Reputation: 464
Problem, please give any solutions in Java(not scala or python)
I have a DataFrame with the following data
colA, colB
23,44
24,64
What i want is a dataframe like this
colA, colB, colC
23,44, result of myFunction(23,24)
24,64, result of myFunction(23,24)
Basically i would like to add a column to the dataframe in java, where the value of the new column is found by putting the values of colA and colB through a complex function which returns a string.
Here is what i've tried, but the parameter to complexFunction only seems to be the name 'colA', rather than the value in colA.

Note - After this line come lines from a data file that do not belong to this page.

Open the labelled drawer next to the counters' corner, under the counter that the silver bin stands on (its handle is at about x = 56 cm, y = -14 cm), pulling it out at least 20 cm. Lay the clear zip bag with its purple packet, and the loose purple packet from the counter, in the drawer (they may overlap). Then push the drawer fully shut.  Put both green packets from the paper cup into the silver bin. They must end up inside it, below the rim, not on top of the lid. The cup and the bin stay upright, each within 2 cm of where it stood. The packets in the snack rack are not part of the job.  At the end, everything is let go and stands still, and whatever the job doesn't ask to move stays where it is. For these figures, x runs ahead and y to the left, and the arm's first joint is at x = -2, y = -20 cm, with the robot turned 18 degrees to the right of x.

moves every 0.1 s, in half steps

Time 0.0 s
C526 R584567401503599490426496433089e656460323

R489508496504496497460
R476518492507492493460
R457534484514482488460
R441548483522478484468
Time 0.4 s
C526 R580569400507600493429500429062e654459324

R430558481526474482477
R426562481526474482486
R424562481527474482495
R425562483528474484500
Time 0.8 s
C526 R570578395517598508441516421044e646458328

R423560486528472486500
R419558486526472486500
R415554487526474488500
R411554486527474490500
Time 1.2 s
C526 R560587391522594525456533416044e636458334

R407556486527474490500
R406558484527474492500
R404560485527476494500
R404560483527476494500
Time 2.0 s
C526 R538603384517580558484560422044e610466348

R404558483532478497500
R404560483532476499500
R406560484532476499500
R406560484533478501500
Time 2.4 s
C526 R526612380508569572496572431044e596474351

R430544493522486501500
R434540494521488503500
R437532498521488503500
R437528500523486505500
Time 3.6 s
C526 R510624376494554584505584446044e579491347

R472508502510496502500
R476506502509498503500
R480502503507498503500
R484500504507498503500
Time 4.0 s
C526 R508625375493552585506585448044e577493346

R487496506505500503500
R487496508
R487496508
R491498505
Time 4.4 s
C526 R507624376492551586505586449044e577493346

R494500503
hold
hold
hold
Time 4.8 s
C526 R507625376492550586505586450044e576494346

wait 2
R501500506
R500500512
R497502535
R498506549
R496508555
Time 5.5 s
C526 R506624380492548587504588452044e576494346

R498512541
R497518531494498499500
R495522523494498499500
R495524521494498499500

myDataFrame.withColumn("ststs", (complexFunction(myDataFrame.col("colA")))).show();
Upvotes: 1
Views: 3471
Reputation: 1590
As suggested in the comments, you should use a User Defined Function. Let's suppose that you have a myFunction method which does the complex processing :
val myFunction : (Int, Int) => String = (colA, colB) => {...}
Then All you need to do is to transform your function into a udf and apply it on the columns A and B :
import org.apache.spark.sql.functions.{udf, col}
val myFunctionUdf = udf(myFunction)
myDataFrame.withColumn("colC", myFunctionUdf(col("colA"), col("colB")))
I hope it helps
Upvotes: 0